In the wide spread media praise for the EPA's recent "Provision and Quality of Drinking Water in Ireland", a dramatic increase in cancer causing chemicals from 4.0% in 2008 to 16.1% in 2009 went entirely unreported in the media.

'Trihalomethanes' [THMs - 'tri-halo-methane'] - which result in increased cancer and other diseases - are a by-product of the use of chlorine to disinfect water with too much organic material - typically the ‘peaty' colour produced by the drainage of bogs.

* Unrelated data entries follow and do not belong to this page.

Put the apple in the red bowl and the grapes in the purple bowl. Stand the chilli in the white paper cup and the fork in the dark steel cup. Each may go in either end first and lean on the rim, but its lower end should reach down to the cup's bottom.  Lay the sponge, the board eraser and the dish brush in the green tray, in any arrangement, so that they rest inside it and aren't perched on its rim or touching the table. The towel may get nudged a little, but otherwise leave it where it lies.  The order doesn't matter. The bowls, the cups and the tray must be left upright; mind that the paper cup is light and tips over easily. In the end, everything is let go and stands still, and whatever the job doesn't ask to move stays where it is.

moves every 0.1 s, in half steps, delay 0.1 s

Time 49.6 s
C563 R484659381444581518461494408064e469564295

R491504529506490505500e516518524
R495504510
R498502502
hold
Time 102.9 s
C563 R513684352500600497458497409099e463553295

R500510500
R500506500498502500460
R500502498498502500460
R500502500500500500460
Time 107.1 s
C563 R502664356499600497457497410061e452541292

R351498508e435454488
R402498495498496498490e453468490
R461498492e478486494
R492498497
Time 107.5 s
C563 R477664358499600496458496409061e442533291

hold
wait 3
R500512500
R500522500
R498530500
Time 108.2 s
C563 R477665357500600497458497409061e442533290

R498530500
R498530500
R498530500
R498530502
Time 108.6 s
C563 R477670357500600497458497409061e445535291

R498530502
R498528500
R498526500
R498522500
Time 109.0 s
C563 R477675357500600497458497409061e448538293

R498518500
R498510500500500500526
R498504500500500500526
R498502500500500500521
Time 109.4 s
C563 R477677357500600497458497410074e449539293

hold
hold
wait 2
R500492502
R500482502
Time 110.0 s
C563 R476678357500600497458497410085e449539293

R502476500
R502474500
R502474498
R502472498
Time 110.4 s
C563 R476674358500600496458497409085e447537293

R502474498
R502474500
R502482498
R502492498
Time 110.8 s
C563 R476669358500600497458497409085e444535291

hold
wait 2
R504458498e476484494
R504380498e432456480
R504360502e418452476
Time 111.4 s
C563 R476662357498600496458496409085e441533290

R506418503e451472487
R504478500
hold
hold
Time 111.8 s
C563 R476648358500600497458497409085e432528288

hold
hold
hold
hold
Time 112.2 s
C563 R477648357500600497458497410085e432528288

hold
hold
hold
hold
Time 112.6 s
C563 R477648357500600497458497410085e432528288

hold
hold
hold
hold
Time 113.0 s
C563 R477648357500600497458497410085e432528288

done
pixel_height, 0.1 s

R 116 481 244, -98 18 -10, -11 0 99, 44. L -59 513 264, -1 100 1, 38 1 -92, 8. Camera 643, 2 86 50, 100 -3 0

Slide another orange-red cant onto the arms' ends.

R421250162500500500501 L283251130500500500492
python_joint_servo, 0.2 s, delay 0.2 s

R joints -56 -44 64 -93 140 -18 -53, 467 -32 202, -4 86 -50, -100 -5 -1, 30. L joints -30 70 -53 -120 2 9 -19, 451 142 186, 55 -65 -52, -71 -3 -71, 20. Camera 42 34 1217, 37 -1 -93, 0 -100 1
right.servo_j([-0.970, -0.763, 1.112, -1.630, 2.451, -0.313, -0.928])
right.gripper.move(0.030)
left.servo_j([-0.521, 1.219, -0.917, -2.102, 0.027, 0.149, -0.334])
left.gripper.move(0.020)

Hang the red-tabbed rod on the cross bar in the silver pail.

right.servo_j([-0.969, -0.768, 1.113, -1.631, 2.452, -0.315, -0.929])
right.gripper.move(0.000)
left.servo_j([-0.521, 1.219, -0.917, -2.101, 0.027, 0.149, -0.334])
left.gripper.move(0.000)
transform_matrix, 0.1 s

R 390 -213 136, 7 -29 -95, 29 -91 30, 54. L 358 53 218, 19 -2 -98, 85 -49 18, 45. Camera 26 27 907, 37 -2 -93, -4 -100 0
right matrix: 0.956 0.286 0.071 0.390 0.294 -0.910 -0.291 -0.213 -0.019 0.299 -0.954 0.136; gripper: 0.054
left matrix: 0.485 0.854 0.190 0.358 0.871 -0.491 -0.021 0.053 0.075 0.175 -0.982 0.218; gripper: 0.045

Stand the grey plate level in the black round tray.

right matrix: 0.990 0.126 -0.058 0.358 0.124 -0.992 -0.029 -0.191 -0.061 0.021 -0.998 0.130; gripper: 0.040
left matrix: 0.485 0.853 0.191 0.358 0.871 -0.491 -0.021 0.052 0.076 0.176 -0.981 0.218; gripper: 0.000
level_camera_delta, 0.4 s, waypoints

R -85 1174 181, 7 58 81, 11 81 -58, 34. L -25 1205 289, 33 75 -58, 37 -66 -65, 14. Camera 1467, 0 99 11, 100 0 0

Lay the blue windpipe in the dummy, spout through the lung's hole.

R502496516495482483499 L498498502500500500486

FIE has been campaigning for two years to have the EPA determine the cause of the release of the organic materials - forestry and peat extraction particularly - to enable the polluter pays principle to be brought into use. The EPA flatly refuses to do this research, and the media obliges by refusing to cover the issue. Why does this remind us of cryptosporidium, where it took dramatic outbreaks of illness to force the authorities to address the issue?

The figures for 2009 show that 16 per cent of all water supplies now fail the safe limits set by the World Health Organisation for THMs. For public group water schemes the figure is much higher with 31% of supplies exceeding the WHO limits.

158 supplies failed to comply, but of the 28 Directions issues to Local Authorities to improve water supplies only 4 were for trihalomethanes.